After that hour and a half, I was finally told that I could start pushing. YAY!!!!! Now we were talking! Except this is me we are talking about ... one hour into pushing and the little guy had not budged. Not even a little. At this point his soft spot was swelling through the cervix [he still has a lovely bruise] but the rest of his head decided it didn't want to make an appearance yet. I fully believe at this point, any other medical team would have sent me in for a c-section because I had been laboring so long & so intensely. Not to mention my kiddo's unwillingness to descend. But you know what guys? My team was amazing. The OB from my clinic was on call that night [at this point, we are WELL into the evening] and he let me keep going.
And it was here that the little guy finally started to do what he needed to do to come down that birthing canal. Unfortunately [again, this is me] I had spiked a fever of almost 101 degrees, so I was put on antibiotics [which I stayed on through Thursday night] and oxygen. But we were making progress! PROGRESS! And one hour later [yes, another whole hour of pushing!] at 12:06 am on Thursday morning, Lucas Cutler made his appearance into the world.
Little Man, getting some work done. Poor baby! |
After about 30 minutes, they brought my little green monster over to me and it was of course, love at first sight. Hearing "It's A Boy!" was completely surreal. He was beautiful and wonderful and everything that we had worked so hard for over so many years. Having him in my arms, despite EVERYTHING that we had gone through over the last three days was worth it. The pain. The misery. The tears. Worth every single minute of what we went through. My husband was a ROCK through the whole thing, telling me to keep going when there were MANY moments where I wanted to give up. Same with my friend Jenny, who was there with us the entire afternoon and evening, through the thick of it. Without them, I would have given up. There was a brief moment where I thought a c-section would be a welcome relief!

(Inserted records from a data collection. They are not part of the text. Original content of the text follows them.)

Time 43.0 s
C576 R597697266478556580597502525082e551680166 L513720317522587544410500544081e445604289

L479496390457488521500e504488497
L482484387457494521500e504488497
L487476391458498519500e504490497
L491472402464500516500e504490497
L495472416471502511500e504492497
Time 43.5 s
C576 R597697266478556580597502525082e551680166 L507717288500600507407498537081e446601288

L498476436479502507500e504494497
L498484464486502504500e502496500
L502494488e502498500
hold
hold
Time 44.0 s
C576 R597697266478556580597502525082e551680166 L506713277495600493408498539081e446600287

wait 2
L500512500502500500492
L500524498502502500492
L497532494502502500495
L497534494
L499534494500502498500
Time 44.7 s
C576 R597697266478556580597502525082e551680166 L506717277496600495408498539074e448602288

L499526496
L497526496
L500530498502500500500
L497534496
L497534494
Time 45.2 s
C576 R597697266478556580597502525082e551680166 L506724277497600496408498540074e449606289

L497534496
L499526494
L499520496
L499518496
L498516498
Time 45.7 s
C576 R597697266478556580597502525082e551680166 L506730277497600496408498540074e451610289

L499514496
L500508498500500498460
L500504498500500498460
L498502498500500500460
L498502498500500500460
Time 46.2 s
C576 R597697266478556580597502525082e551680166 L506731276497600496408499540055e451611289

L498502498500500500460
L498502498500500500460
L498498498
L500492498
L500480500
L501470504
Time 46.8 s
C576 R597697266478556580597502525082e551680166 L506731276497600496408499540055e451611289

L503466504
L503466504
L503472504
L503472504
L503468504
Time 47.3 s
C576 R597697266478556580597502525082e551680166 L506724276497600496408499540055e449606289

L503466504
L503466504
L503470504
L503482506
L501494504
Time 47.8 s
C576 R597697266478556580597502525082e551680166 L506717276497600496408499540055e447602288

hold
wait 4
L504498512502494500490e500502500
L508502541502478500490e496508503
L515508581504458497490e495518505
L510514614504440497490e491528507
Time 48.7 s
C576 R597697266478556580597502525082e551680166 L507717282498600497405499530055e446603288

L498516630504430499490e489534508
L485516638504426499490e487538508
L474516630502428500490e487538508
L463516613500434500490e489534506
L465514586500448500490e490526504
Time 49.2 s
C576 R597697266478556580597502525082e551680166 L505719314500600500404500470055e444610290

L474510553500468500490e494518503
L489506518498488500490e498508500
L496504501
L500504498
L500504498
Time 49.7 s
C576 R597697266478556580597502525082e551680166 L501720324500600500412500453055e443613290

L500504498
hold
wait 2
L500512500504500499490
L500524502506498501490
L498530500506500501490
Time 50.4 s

What almost 48 hours of labor looks like! Worn but so, so happy |
The proud, proud papa! |
But this guy? He makes my heart melt. I love every piece of him.
8 comments:
Congrats on your baby boy!!!!!
He is so, so sweet and adorable! Congrats! And your husband? Could he HAVE a bigger smile? LOL So proud!
Congratulations! He is adorable. I'm sorry that your labor was so long and difficult, but relieved to hear that every bit of it was worth the result.
Congratulations! Sorry the labour was so long, but you did survive and the little one was totally worth it. :)
Congratulations, mama! He's beautiful. I'm sorry your labor was so long but I'm sure it was so worth it.
Congratulations!!! Our babies have the same bday! Wishing all the joy and bewilderment of parenthood. I bet he loves his mobile!
Whew! Great job Mom!!
Yay!! I am so behind on your posts! I'm finally getting to read this one.